Page 21 of My Savior Valentine

I hold up my hands in surrender, admiring her determination. It's one of the things I've come to love about her. Love. The word echoes in my mind, and I realize with a start that it's true. Somewhere along the way, amidst the fear and the adrenaline and the long night in that snow shelter, I've fallen for Willow Jones.

We make our way out of the hospital, the silence between us charged with unspoken emotions. I help her into my truck, my hands lingering a moment longer than necessary as I make sure she's comfortable.

As I slide into the driver's seat, Willow takes my hand. "Thank you," she says softly. "For everything."

I squeeze her hand, marveling at how perfectly it fits in mine. "Anytime, Willow. Anytime."

We pull out of the hospital parking lot, the truck's engine rumbling beneath us. As I navigate the familiar roads, Willow leans back in her seat, her eyes drifting to the passing scenery.

"So," I begin, glancing over at her, "how's the recovery going?"

She sighs, a wry smile on her lips. "Slowly but surely. The doctors say I'm making good progress, but it's frustrating, you know? I'm used to being on the move, not stuck in a hospital bed."

I nod in understanding. "I can only imagine. But you're tough, Willow. You'll be back on those slopes in no time."

She's quiet for a moment, her gaze distant. "Actually, I've been thinking about that. About what comes next."

I raise an eyebrow, curiosity piqued. "Oh?"

"I think I want to stay in Hope Peak," she says softly. "At least for a while. It feels right, somehow."

My heart skips a beat at her words. The thought of having her near, of exploring this thing between us, sends a thrill through me.
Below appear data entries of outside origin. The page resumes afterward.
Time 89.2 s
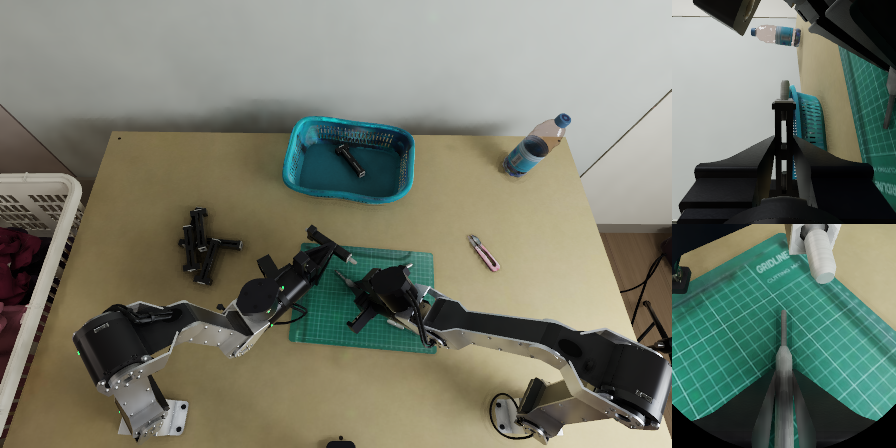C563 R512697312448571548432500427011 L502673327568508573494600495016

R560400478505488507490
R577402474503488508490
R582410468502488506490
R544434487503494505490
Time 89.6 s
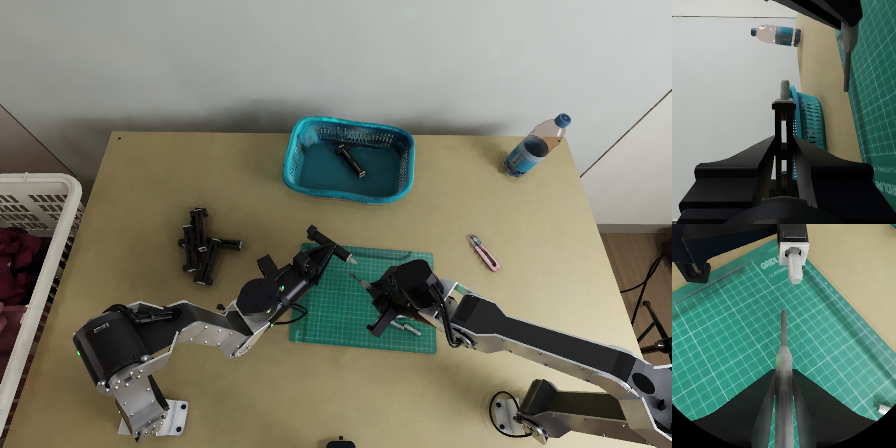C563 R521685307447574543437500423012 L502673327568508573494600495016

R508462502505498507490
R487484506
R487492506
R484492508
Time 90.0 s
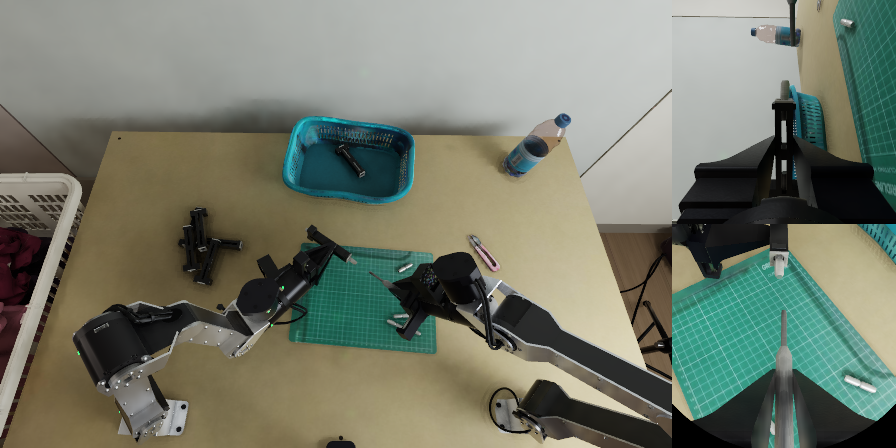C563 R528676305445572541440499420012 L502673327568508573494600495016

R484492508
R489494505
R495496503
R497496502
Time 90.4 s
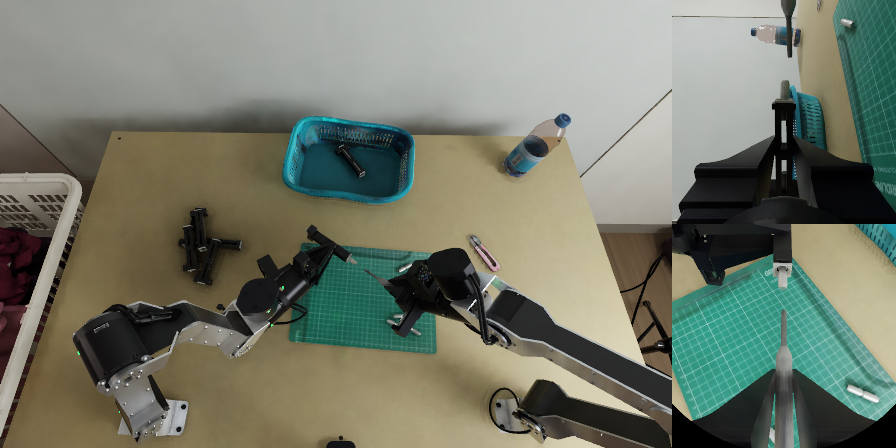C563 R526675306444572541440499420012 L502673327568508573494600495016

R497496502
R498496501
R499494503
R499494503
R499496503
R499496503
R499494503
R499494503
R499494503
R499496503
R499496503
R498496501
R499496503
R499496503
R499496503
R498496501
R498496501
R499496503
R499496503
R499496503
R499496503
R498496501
"I think that's a great idea," I say, trying to keep my tone casual. "And, uh, I booked some time off work. Two weeks, starting today. I thought maybe we could, you know, spend some time together. If you want."

Willow turns to me, her eyes wide with surprise and something else - something warm and tender. "Reid, I'd love that."

We lapse into a comfortable silence, the only sound the hum of the engine and the occasional click of the turn signal. The mountains loom ahead of us, their snow-capped peaks glinting in the sun. The road winds through forests of pine and aspen, the trees a blur of green and gold.

Before I know it, I'm pulling up to my cabin, my heart pounding. I glance over at Willow, trying to gauge her reaction. "It's not much," I say, my voice gruff with nerves, "but it's home."

I help her out of the truck, my hands gentle as I support her weight. We make our way up the path, Willow leaning on me heavily. I can feel the warmth of her body through her coat, and it sends sparks shooting through my veins.

I open the door, ushering her inside. The cabin is warm and inviting, the fireplace crackling merrily in the corner. I've spent the last few days since she agreed to stay with me, preparing for her arrival. I want everything to be perfect.

I lead her to the guest bedroom I've got ready for her, my anxiety mounting with each step. As I push open the door, I hold my breath, watching her face for any sign of disappointment.

But Willow's eyes widen with delight as she takes in the space. The bed is piled high with soft blankets and pillows, a cozyhaven just for her. A vase of fresh wildflowers on the nightstand adds a splash of color. And in the middle of the bed is a heart-shaped box of chocolates - a belated Valentine's gift.

"Reid," she breathes, her voice thick with emotion. "You did all this for me?"

I nod, suddenly feeling shy. "I want you to be comfortable here. I know it's not much, but-"

She cuts me off with a kiss, her lips soft and insistent against mine. I wrap my arms around her, careful of her injured leg, and pull her close. The kiss deepens, and I pour all of my unspoken feelings into it - the fear, the longing, the hope.

When we finally break apart, Willow's eyes are shining with tears. "It's perfect," she whispers. "You're perfect. I just have one question…"

"Shoot," I say, wondering instantly what I've got wrong.

Willow tilts her head, a mischievous glint in her eye. "If you've decked out this room for me, where will you sleep?"

The question catches me off guard, and I feel heat rising in my cheeks. "I, uh... I thought you might want your own space. To heal and all."

She arches an eyebrow. "Reid, we spent a night huddled together in a snow shelter. I think we're past the point of separate beds."

I rub the back of my neck, suddenly feeling awkward. "I know, but that was different. We were in survival mode. This is... well, this is real life."

Willow reaches out, taking my hand in hers. "And in real life, I want to be close to you. Don't you want that too?"